Class Bivalvia
(Rust, fig. 64; 65 a-b; C & V fig. 7.55-7.57)
(A) Anatomy

Class Bivalvia (aka Pelecypoda - "hatchet-foot") is a group of molluscs that differ considerably from the ancestral mollusc. Members of this class have a shell that is divided in two along a dorsal midline, and held together by a hinge with interdigitating teeth and a flexible ligament. The two valves close together by contraction of the adductor muscles. The shell encompasses a body that is compressed laterally (from the side) and has an extended dorsi-ventral axis and a reduced lateral axis. This compression of the body is seen in changing the foot from a broad, flat, creeping structure to a tapering, blade-like structure for digging. The foot no longer supports the visceral mass, which is now laterally compressed and suspended from the dorsal axis of the shell. The two shell plates and their underlying mantle enclose the foot and visceral mass, creating a large mantle cavity space on either side. Besides the foot and visceral mass the bivalve's greatly enlarged ctenidia are also suspended in the mantle cavity, effectively dividing it into a lower incurrent chamber and an upper excurrent chamber. The head is greatly reduced, consisting of only the mouth; the radula is missing.

Observe the bivalve shells on display. Familiarize yourself with the dorsal and ventral orientation and muscle scars on the inside of the shells. What are their functions? Notice that species that burrow into substrata have wedge-shaped shells that are more easily pulled into sand by a digging foot. Examine a live clam for the pair of siphonal openings at the posterior end. The siphons are formed from mantle tissue and are continuous with the lining of the mantle cavity. They carry water into and out of the mantle cavity.

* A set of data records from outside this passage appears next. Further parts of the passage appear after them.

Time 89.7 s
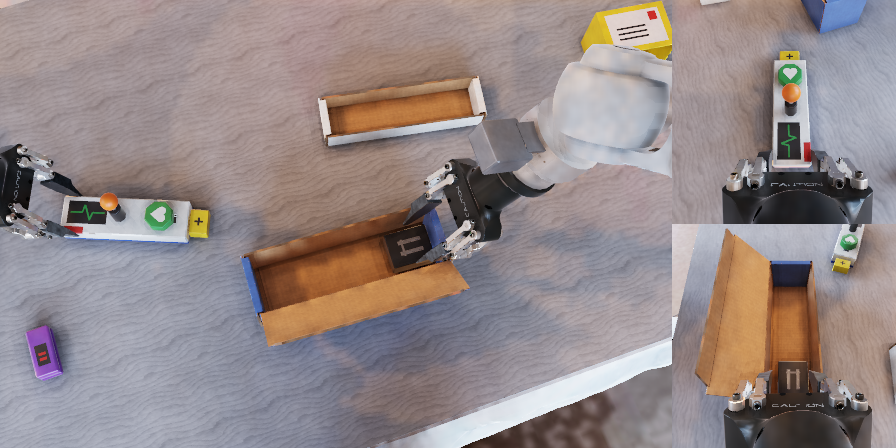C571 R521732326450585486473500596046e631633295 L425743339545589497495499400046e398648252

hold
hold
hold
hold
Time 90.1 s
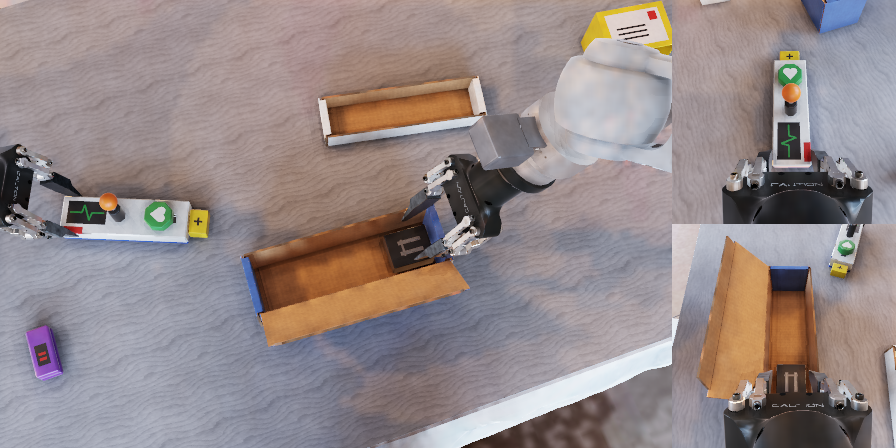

(B) Filter-feeding with a ctenidium

Open the shells of a living mussel. Place the mussel in a dish of sea water. Find the large ctenidia, reduced foot (why reduced in the mussel?) and compressed viscera. Bivalve molluscs are filter-feeders. The ciliated ctenidia with its current-producing ability preadapted bivalves to use gills not only for respiration but to trap food suspended in water carried in by the respiratory current. Water enters the incurrent or ventral siphon, passes through the gills where suspended food is trapped on the gill surface, and ultimately exits the dorsal or excurrent siphon. A healthy mussel can filter several liters of water per hour. Imagine what a whole clam bed or mussel clump can do in a day. In a year! No wonder marine animals produce so many larvae - think how many are lost to these filter-feeders.

What happens to the trapped food? The cilia on the mussel's ctenidia are organized in complicated tracks. Obtain some suspended carmine (dye) particles in a dropper and squirt a few drops near the mantle cavity. Wait a few minutes and view the gills with your dissecting microscope. Note the red carmine particles bound in mucous strings and being carried anteriorly along the margins of the gills toward the sorting palps and ultimately into the mouth. Ask your instructor how the bivalve pulls the mucous-food strand into its mouth.

That is how a bivalve mollusc feeds. It has abandoned the radula and motile existence to become a sedentary or sessile filter-feeder. Have they been successful? There are 20,000 extant species of bivalves. Although chiefly marine, there are freshwater members. In the sea bivalves occur in virtually every soft-sediment habitat from intertidal mud flats to deep ocean. They have also invaded rock, wood, coral and shells of other animals. Many also live openly on the surface like mussels and oysters, attached by stout threads or cemented to the hard bottom. Some, like scallops, move about freely using their mantle cavity as a jet-propulsion chamber. Not bad for no head!